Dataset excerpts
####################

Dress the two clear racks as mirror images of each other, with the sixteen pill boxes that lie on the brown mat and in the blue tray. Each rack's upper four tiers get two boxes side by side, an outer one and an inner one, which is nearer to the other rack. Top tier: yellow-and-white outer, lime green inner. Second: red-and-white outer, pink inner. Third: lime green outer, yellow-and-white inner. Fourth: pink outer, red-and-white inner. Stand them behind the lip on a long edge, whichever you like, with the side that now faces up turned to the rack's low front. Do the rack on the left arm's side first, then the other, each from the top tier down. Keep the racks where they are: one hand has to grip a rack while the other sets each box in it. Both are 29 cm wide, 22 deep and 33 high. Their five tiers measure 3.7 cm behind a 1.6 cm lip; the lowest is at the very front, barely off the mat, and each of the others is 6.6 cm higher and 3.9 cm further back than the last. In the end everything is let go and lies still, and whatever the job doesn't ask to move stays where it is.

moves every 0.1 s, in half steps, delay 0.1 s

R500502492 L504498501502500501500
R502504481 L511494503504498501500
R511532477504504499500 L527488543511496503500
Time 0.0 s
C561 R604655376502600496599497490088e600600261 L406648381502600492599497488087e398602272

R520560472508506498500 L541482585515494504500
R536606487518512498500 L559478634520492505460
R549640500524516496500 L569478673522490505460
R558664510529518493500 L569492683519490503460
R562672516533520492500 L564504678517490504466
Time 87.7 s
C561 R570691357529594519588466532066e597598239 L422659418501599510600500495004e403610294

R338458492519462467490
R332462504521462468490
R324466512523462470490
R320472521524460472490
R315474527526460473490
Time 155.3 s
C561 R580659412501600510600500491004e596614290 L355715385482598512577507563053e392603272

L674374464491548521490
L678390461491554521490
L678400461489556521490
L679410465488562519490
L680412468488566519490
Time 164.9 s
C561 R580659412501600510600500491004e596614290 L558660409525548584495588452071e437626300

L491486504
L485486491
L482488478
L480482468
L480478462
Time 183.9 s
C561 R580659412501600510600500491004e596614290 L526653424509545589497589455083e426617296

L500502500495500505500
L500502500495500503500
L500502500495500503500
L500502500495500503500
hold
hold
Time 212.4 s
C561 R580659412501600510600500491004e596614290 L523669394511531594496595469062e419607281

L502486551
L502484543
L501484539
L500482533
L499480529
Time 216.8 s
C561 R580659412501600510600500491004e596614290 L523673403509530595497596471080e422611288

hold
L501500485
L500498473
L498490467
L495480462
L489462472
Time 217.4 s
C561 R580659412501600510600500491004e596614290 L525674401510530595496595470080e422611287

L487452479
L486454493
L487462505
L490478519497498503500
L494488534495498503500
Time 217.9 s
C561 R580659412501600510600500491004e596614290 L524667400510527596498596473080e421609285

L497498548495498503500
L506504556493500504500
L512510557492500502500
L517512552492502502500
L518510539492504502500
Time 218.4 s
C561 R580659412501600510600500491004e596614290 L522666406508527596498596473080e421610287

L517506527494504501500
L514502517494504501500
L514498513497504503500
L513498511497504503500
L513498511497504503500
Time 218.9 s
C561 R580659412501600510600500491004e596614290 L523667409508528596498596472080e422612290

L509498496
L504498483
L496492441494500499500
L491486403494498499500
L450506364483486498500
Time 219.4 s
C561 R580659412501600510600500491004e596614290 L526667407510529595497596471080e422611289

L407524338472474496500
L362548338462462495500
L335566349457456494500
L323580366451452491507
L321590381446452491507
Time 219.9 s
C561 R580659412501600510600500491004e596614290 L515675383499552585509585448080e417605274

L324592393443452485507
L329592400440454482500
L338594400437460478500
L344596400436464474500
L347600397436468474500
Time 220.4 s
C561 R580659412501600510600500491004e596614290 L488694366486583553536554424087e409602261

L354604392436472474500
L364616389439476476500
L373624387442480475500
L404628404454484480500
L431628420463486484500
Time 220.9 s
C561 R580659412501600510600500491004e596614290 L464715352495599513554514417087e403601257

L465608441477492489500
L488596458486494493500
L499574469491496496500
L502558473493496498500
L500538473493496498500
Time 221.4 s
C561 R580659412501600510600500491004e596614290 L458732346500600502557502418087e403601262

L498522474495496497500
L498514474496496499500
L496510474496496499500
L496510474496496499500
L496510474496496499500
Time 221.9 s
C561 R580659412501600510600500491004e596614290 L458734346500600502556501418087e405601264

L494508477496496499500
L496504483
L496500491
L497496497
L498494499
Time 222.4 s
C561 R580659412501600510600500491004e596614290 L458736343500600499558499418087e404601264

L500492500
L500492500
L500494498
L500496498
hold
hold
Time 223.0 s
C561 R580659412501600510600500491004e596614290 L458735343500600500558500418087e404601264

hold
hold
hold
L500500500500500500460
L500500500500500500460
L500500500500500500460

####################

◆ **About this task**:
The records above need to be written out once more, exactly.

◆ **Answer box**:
Dress the two clear racks as mirror images of each other, with the sixteen pill boxes that lie on the brown mat and in the blue tray. Each rack's upper four tiers get two boxes side by side, an outer one and an inner one, which is nearer to the other rack. Top tier: yellow-and-white outer, lime green inner. Second: red-and-white outer, pink inner. Third: lime green outer, yellow-and-white inner. Fourth: pink outer, red-and-white inner. Stand them behind the lip on a long edge, whichever you like, with the side that now faces up turned to the rack's low front. Do the rack on the left arm's side first, then the other, each from the top tier down. Keep the racks where they are: one hand has to grip a rack while the other sets each box in it. Both are 29 cm wide, 22 deep and 33 high. Their five tiers measure 3.7 cm behind a 1.6 cm lip; the lowest is at the very front, barely off the mat, and each of the others is 6.6 cm higher and 3.9 cm further back than the last. In the end everything is let go and lies still, and whatever the job doesn't ask to move stays where it is.

moves every 0.1 s, in half steps, delay 0.1 s

R500502492 L504498501502500501500
R502504481 L511494503504498501500
R511532477504504499500 L527488543511496503500
Time 0.0 s
C561 R604655376502600496599497490088e600600261 L406648381502600492599497488087e398602272

R520560472508506498500 L541482585515494504500
R536606487518512498500 L559478634520492505460
R549640500524516496500 L569478673522490505460
R558664510529518493500 L569492683519490503460
R562672516533520492500 L564504678517490504466
Time 87.7 s
C561 R570691357529594519588466532066e597598239 L422659418501599510600500495004e403610294

R338458492519462467490
R332462504521462468490
R324466512523462470490
R320472521524460472490
R315474527526460473490
Time 155.3 s
C561 R580659412501600510600500491004e596614290 L355715385482598512577507563053e392603272

L674374464491548521490
L678390461491554521490
L678400461489556521490
L679410465488562519490
L680412468488566519490
Time 164.9 s
C561 R580659412501600510600500491004e596614290 L558660409525548584495588452071e437626300

L491486504
L485486491
L482488478
L480482468
L480478462
Time 183.9 s
C561 R580659412501600510600500491004e596614290 L526653424509545589497589455083e426617296

L500502500495500505500
L500502500495500503500
L500502500495500503500
L500502500495500503500
hold
hold
Time 212.4 s
C561 R580659412501600510600500491004e596614290 L523669394511531594496595469062e419607281

L502486551
L502484543
L501484539
L500482533
L499480529
Time 216.8 s
C561 R580659412501600510600500491004e596614290 L523673403509530595497596471080e422611288

hold
L501500485
L500498473
L498490467
L495480462
L489462472
Time 217.4 s
C561 R580659412501600510600500491004e596614290 L525674401510530595496595470080e422611287

L487452479
L486454493
L487462505
L490478519497498503500
L494488534495498503500
Time 217.9 s
C561 R580659412501600510600500491004e596614290 L524667400510527596498596473080e421609285

L497498548495498503500
L506504556493500504500
L512510557492500502500
L517512552492502502500
L518510539492504502500
Time 218.4 s
C561 R580659412501600510600500491004e596614290 L522666406508527596498596473080e421610287

L517506527494504501500
L514502517494504501500
L514498513497504503500
L513498511497504503500
L513498511497504503500
Time 218.9 s
C561 R580659412501600510600500491004e596614290 L523667409508528596498596472080e422612290

L509498496
L504498483
L496492441494500499500
L491486403494498499500
L450506364483486498500
Time 219.4 s
C561 R580659412501600510600500491004e596614290 L526667407510529595497596471080e422611289

L407524338472474496500
L362548338462462495500
L335566349457456494500
L323580366451452491507
L321590381446452491507
Time 219.9 s
C561 R580659412501600510600500491004e596614290 L515675383499552585509585448080e417605274

L324592393443452485507
L329592400440454482500
L338594400437460478500
L344596400436464474500
L347600397436468474500
Time 220.4 s
C561 R580659412501600510600500491004e596614290 L488694366486583553536554424087e409602261

L354604392436472474500
L364616389439476476500
L373624387442480475500
L404628404454484480500
L431628420463486484500
Time 220.9 s
C561 R580659412501600510600500491004e596614290 L464715352495599513554514417087e403601257

L465608441477492489500
L488596458486494493500
L499574469491496496500
L502558473493496498500
L500538473493496498500
Time 221.4 s
C561 R580659412501600510600500491004e596614290 L458732346500600502557502418087e403601262

L498522474495496497500
L498514474496496499500
L496510474496496499500
L496510474496496499500
L496510474496496499500
Time 221.9 s
C561 R580659412501600510600500491004e596614290 L458734346500600502556501418087e405601264

L494508477496496499500
L496504483
L496500491
L497496497
L498494499
Time 222.4 s
C561 R580659412501600510600500491004e596614290 L458736343500600499558499418087e404601264

L500492500
L500492500
L500494498
L500496498
hold
hold
Time 223.0 s
C561 R580659412501600510600500491004e596614290 L458735343500600500558500418087e404601264

hold
hold
hold
L500500500500500500460
L500500500500500500460
L500500500500500500460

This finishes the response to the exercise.